Count to eight while breathing out through gently parted lips, making a whooshing sound. Feel your breath on your lips.
If you’re feeling Exhausted, opt for an exhilarating 8, 5 breath. Same instructions as above except you inhale for a count of eight, skip the breath hold, and exhale everything out over a count of five.
If you’re feeling Furious, try this soles of the feet meditation. Developed to aid Autistic individuals with anger management… it works.
If you’re feeling Bored,
Be honest! (All ways, always. Please.)
Is this something it’s ok to be bored about? Or is this your newfound (or longstanding) baseline of depression? Have you decided that everything sucks and nothing can arouse you/hold your interest for more than five seconds?
It’s ok. It’s 2020. We’re all depressed at least a little. We can talk about it openly now. We have to.
Shift into gratitude.
Cardio and gratitude are arguably the strongest antidepressants known to man.
- On a work call? Think of three things you love about your job.
- (Interminable) monthly family catchup? Identify three things you like about each participant. Wish each well. With feeling. Loving Kindness never hurt. “May you, dear, sweet, indispensable, flawed family member be safe. May you be happy. May you be healthy.
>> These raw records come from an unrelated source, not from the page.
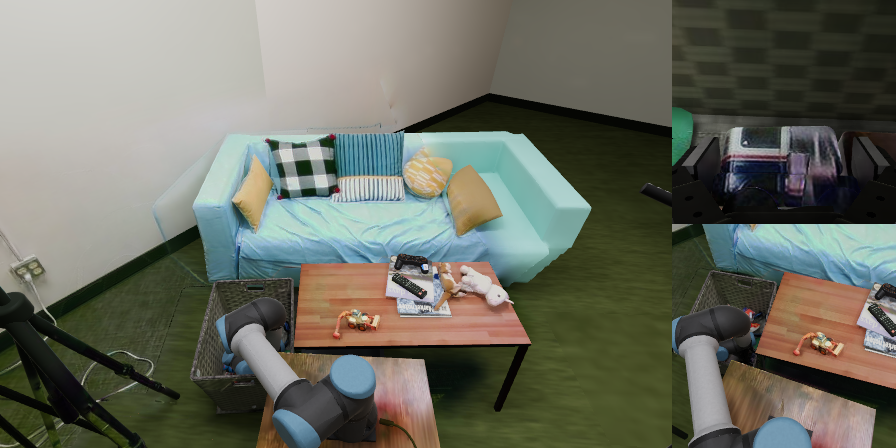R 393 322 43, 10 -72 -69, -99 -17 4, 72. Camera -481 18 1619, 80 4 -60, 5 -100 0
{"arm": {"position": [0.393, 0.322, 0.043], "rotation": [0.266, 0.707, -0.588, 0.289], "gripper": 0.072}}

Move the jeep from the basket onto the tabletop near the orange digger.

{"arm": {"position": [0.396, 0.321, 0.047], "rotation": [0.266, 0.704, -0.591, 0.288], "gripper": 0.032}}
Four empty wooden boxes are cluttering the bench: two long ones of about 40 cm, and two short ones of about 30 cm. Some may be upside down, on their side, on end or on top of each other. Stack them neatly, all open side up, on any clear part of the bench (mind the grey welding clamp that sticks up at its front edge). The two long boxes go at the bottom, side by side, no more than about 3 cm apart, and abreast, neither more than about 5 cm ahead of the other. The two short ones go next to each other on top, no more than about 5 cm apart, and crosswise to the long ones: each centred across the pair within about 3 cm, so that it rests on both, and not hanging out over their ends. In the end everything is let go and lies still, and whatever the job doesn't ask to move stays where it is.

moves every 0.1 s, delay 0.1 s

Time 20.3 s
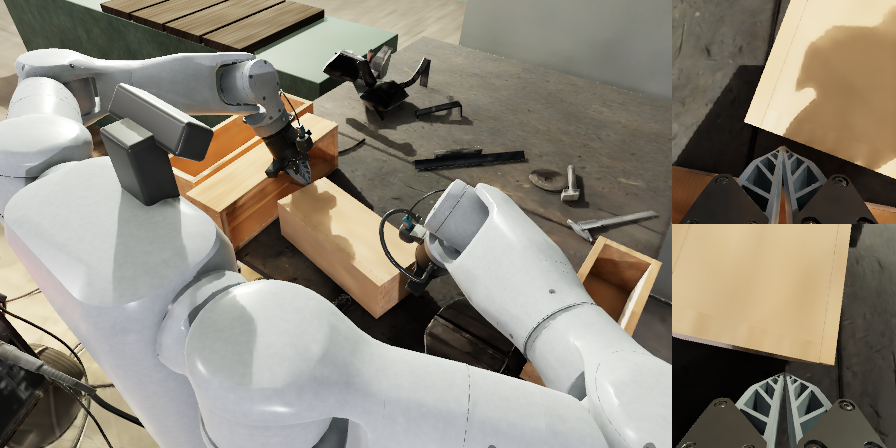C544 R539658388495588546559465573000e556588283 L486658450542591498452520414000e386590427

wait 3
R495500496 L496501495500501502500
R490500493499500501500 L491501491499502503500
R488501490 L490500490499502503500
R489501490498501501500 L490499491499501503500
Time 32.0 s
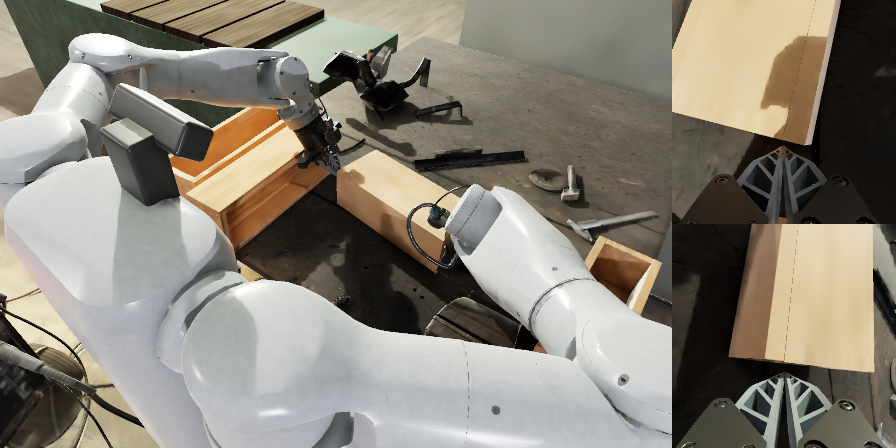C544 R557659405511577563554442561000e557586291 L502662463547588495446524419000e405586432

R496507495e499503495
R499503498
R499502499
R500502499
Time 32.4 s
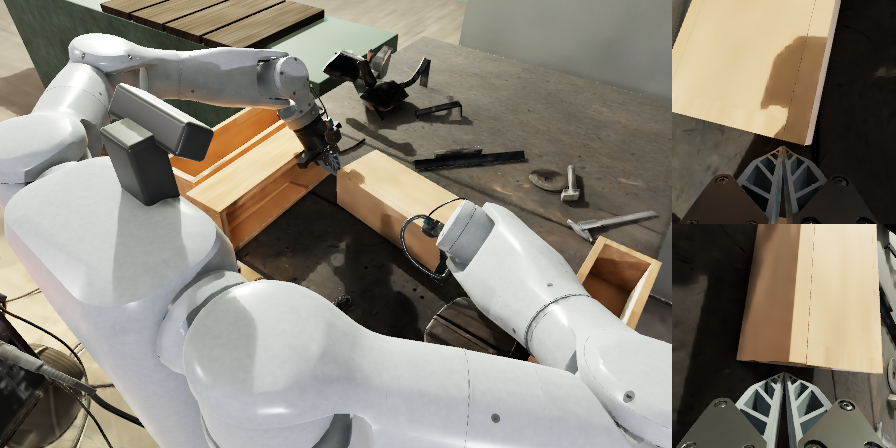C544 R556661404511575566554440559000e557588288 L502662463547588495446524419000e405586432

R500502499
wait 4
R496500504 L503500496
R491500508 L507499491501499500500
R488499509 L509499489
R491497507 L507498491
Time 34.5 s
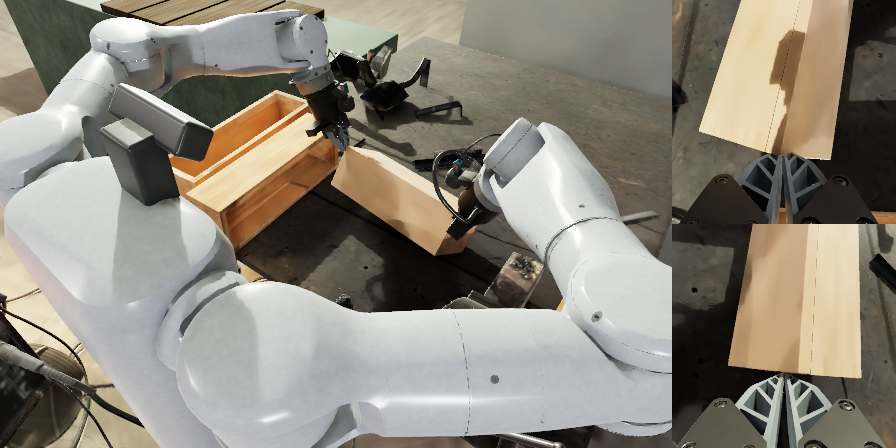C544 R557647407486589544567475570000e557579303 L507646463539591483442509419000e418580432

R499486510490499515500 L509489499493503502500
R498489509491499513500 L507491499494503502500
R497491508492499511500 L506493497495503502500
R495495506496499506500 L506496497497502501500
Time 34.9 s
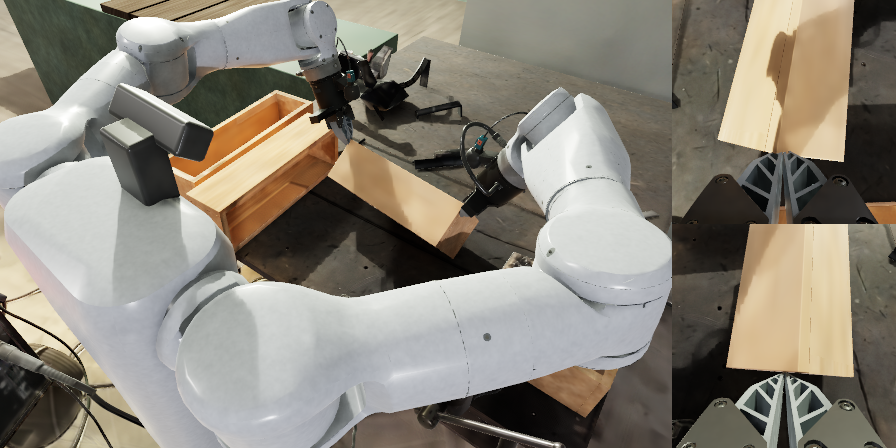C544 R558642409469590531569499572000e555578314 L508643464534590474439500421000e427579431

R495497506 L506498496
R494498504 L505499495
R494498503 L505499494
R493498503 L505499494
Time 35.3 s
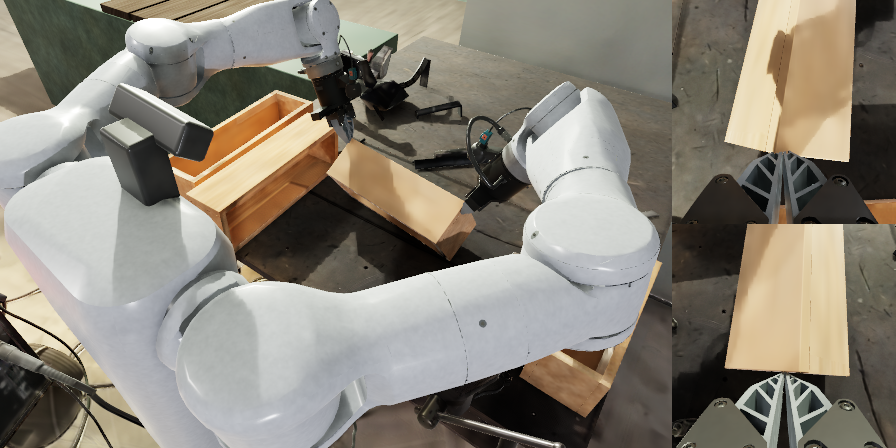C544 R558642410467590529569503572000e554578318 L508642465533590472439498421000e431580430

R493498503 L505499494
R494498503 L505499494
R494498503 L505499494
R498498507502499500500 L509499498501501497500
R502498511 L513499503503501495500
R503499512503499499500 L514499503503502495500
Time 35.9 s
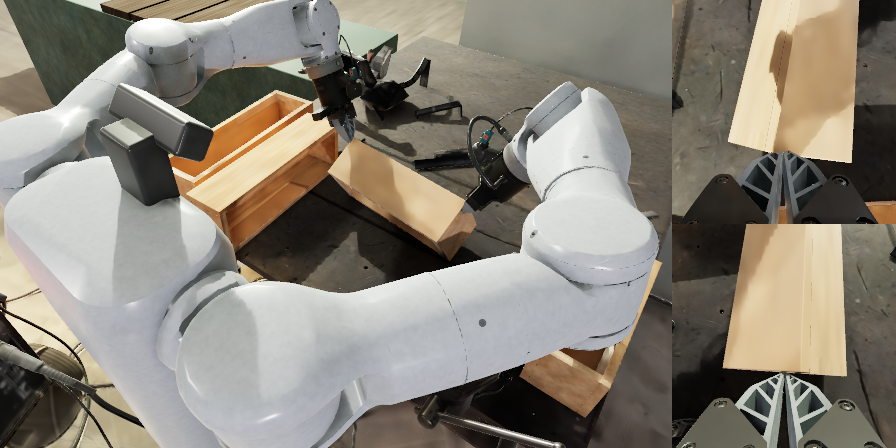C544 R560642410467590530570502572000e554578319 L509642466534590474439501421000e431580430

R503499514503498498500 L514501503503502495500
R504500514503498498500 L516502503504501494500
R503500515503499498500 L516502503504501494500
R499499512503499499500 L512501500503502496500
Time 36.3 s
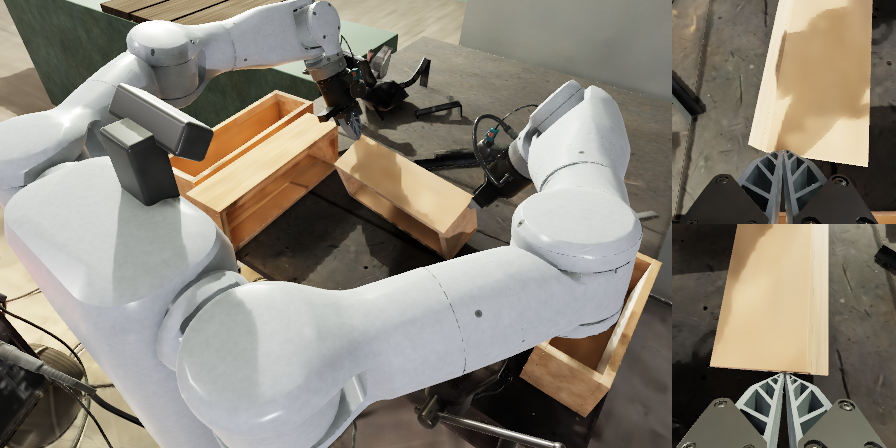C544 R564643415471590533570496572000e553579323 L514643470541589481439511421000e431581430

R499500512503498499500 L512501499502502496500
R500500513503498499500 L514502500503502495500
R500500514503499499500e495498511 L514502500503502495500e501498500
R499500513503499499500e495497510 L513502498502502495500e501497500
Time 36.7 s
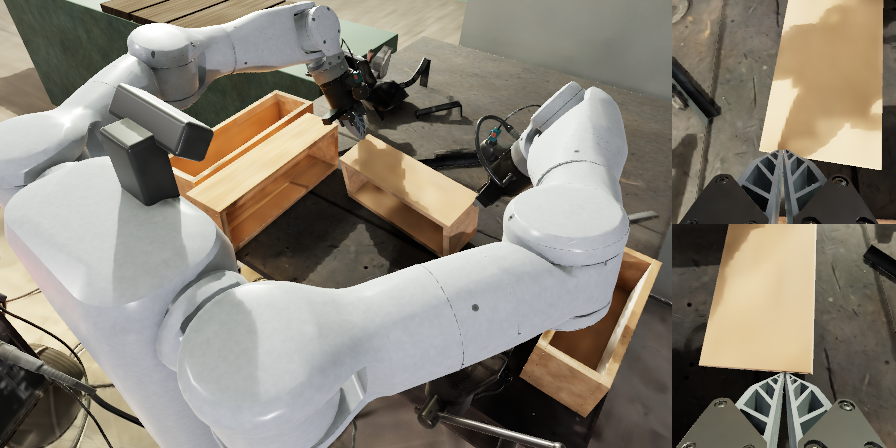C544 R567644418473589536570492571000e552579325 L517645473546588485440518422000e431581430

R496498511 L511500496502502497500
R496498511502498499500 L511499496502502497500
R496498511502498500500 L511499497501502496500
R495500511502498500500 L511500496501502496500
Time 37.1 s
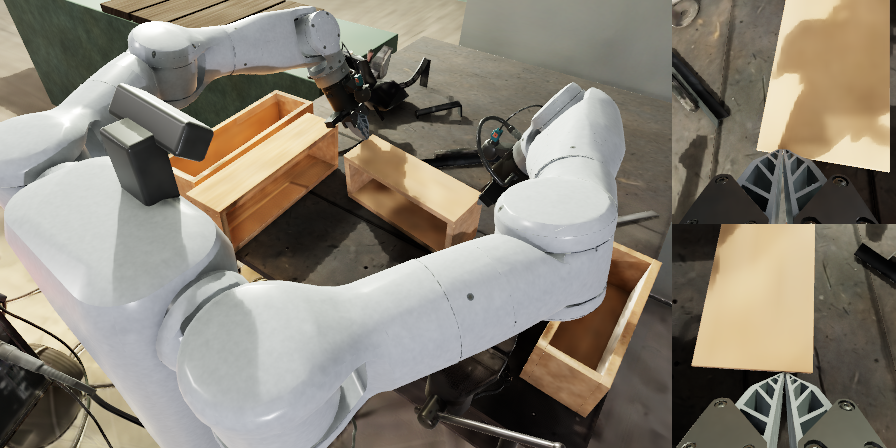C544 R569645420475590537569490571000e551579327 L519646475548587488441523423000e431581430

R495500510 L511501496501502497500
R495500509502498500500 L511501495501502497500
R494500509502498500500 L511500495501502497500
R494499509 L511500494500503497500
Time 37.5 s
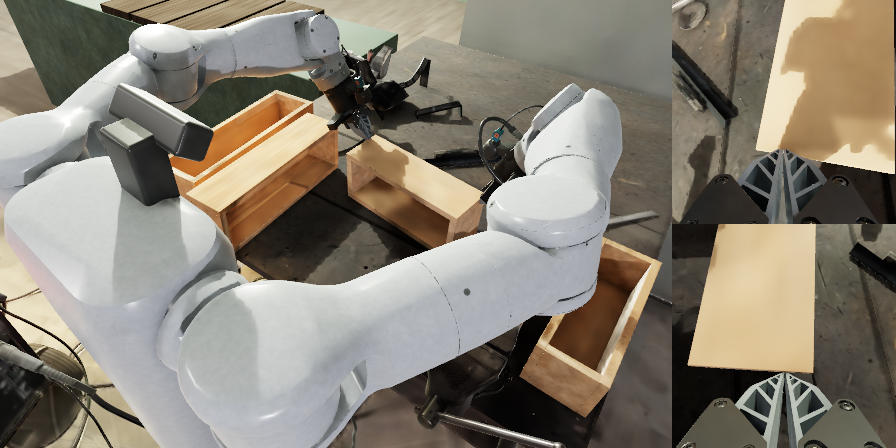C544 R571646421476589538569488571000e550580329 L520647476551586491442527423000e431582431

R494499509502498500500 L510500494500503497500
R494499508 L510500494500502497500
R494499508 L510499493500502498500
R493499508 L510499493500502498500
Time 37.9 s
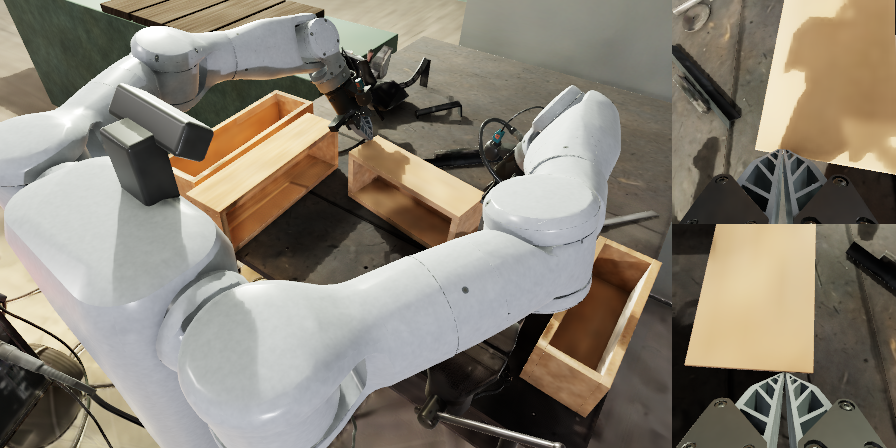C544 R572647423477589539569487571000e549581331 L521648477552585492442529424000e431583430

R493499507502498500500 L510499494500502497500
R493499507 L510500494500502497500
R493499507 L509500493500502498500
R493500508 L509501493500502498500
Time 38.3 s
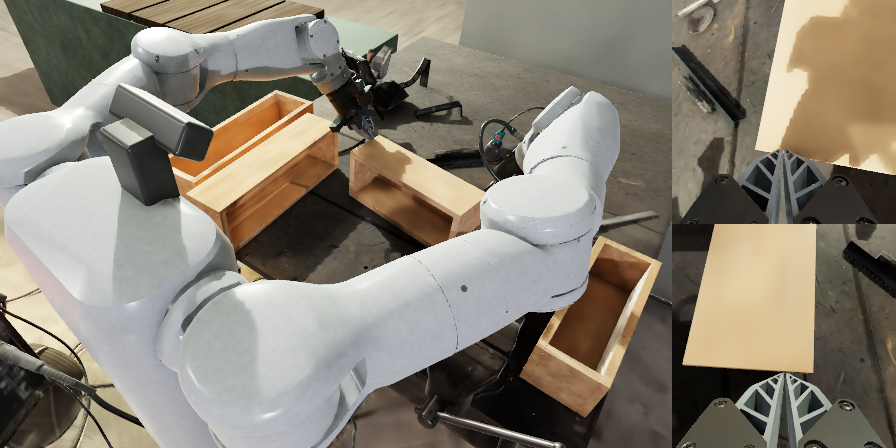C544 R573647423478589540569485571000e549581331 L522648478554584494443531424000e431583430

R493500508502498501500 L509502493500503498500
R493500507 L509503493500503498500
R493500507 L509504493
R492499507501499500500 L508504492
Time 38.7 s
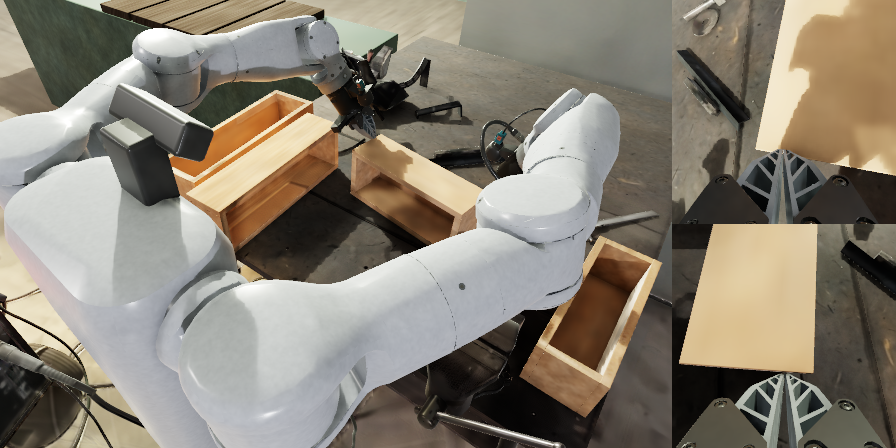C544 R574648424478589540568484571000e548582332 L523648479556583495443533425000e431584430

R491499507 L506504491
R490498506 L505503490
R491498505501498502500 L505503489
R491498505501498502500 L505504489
May you know peace.”
And for those times it’s plain and simply a boring meeting:
Practice surreptitious self-care, sneaky methods of grounding into your body.
Invest your time in feeling good while remaining as (if not more!) present. Turn your diving bell into a butterfly. Let this moment of captivity be a restorative rest. Here are some of my go-tos:
- Doodle – studies show doodling helps you listen, respond, and retain better
- Stretch your wrists
- Arrange your shins into firelogs and relieve low back tension by passively stretching your hips.
- Rub your feet – you know how. If you think you don’t, start by pinching your instep just behind the big toe mound. Yum.
- Hum to yourself. Feel the vibration…bration-bration-bration in your head, jaw, throat, chest, belly, etc. Be curious. Can you alter the pitch and feel the sensation/location change? It’s said that our own voice is the most soothing sound.
What tricks have you developed to maintain your joie de vivre in this weird, new, screen-bound life?